Sascha Rothchild (How to Get Divorced by 30) draws readers into a suspenseful and disturbing character study of an unrepentant killer in Blood Sugar, her first novel.

It isn't Ruby Simon's fault people have a habit of turning up dead around her, even if she did murder them. When, at the age of five, she drowned a seven-year-old boy, she "waited for guilt to set in. But it never did." She did it to protect her sister, whom the boy bullied. As a teen, she felt no guilt for killing a friend's father when he tried to assault her. She's gotten away with it, until now. Thanks to the sudden death of Ruby's husband, Jason, Detective Keith Jackson has noticed the trail of bodies in her wake and is convinced she murdered her spouse. Caught in a game of cat and mouse, Ruby pleads her case to readers in chapters alternating between her past crimes and her present predicament. Of course she didn't kill her husband, she insists. She's only killed two people. Well, to be precise, she did kill a third victim and failed to mention it to readers up front. Still, even if she killed three people and lied to readers, she still wouldn't murder the man she loved and lie to readers. Honest.
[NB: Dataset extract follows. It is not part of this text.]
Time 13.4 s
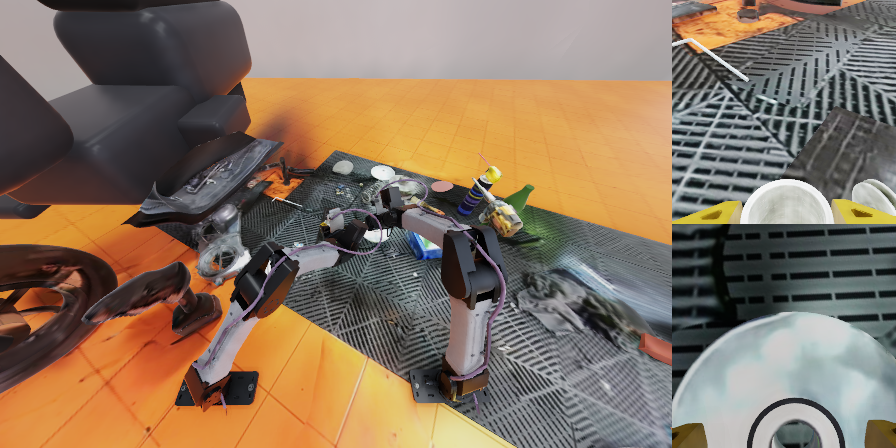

Rothchild perfectly paces the shifts between humanizing her narrator to make her tension over the investigation sympathetic and dropping bombshell reminders that Ruby is a cold-blooded killer. She also manages to create a truly worthy adversary in Jason's mother, a narcissist whose disdain for Ruby makes readers want to forget the corpses and root for the young couple to succeed. Each time Ruby shows her true colors, she goes on to make readers slowly forget she's a villain again, showing her as a supportive friend, loving sister and devoted pet owner. Readers trying to separate Ruby's truths from her dissembling or even pin down her true motivations will find themselves outfoxed even as Detective Jackson draws closer to an arrest. Rothchild keeps the question of her possible role in Jason's death tantalizingly difficult to answer, offering enough clues to support or discredit Ruby. This disturbing thriller begs to be inhaled in a single sitting, but the experience may raise the question of how many friends and loved ones are quietly, happily getting away with murder. --Jaclyn Fulwood, blogger at Infinite Reads

Shelf Talker: Although she's killed three people, an unreliable narrator insists she didn't murder her husband in this provocative, unsettling psychological thriller.